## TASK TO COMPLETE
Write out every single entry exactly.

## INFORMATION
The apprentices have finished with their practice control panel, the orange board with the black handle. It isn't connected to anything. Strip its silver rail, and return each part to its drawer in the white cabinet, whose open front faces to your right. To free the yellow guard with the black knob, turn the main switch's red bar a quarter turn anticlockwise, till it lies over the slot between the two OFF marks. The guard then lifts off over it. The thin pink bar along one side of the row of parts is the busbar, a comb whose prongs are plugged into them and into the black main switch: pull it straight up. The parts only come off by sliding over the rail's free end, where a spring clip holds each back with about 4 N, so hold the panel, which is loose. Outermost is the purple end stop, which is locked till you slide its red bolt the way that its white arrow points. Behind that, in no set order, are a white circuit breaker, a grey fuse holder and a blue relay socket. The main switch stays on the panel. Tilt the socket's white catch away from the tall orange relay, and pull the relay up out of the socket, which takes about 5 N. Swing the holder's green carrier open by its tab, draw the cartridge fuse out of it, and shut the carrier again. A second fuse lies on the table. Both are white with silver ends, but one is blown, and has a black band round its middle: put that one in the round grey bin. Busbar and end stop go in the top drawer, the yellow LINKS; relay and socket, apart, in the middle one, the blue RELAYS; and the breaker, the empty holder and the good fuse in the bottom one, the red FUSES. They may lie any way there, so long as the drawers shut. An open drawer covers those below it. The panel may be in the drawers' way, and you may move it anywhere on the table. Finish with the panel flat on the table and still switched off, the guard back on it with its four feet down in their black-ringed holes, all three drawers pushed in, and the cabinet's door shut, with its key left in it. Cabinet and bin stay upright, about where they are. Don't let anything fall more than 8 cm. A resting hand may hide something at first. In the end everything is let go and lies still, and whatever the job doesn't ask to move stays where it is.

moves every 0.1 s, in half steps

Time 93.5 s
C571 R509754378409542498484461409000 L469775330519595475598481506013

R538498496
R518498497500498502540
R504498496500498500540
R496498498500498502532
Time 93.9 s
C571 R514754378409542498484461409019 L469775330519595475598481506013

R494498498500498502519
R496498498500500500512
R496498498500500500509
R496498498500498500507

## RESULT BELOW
The apprentices have finished with their practice control panel, the orange board with the black handle. It isn't connected to anything. Strip its silver rail, and return each part to its drawer in the white cabinet, whose open front faces to your right. To free the yellow guard with the black knob, turn the main switch's red bar a quarter turn anticlockwise, till it lies over the slot between the two OFF marks. The guard then lifts off over it. The thin pink bar along one side of the row of parts is the busbar, a comb whose prongs are plugged into them and into the black main switch: pull it straight up. The parts only come off by sliding over the rail's free end, where a spring clip holds each back with about 4 N, so hold the panel, which is loose. Outermost is the purple end stop, which is locked till you slide its red bolt the way that its white arrow points. Behind that, in no set order, are a white circuit breaker, a grey fuse holder and a blue relay socket. The main switch stays on the panel. Tilt the socket's white catch away from the tall orange relay, and pull the relay up out of the socket, which takes about 5 N. Swing the holder's green carrier open by its tab, draw the cartridge fuse out of it, and shut the carrier again. A second fuse lies on the table. Both are white with silver ends, but one is blown, and has a black band round its middle: put that one in the round grey bin. Busbar and end stop go in the top drawer, the yellow LINKS; relay and socket, apart, in the middle one, the blue RELAYS; and the breaker, the empty holder and the good fuse in the bottom one, the red FUSES. They may lie any way there, so long as the drawers shut. An open drawer covers those below it. The panel may be in the drawers' way, and you may move it anywhere on the table. Finish with the panel flat on the table and still switched off, the guard back on it with its four feet down in their black-ringed holes, all three drawers pushed in, and the cabinet's door shut, with its key left in it. Cabinet and bin stay upright, about where they are. Don't let anything fall more than 8 cm. A resting hand may hide something at first. In the end everything is let go and lies still, and whatever the job doesn't ask to move stays where it is.

moves every 0.1 s, in half steps

Time 93.5 s
C571 R509754378409542498484461409000 L469775330519595475598481506013

R538498496
R518498497500498502540
R504498496500498500540
R496498498500498502532
Time 93.9 s
C571 R514754378409542498484461409019 L469775330519595475598481506013

R494498498500498502519
R496498498500500500512
R496498498500500500509
R496498498500498500507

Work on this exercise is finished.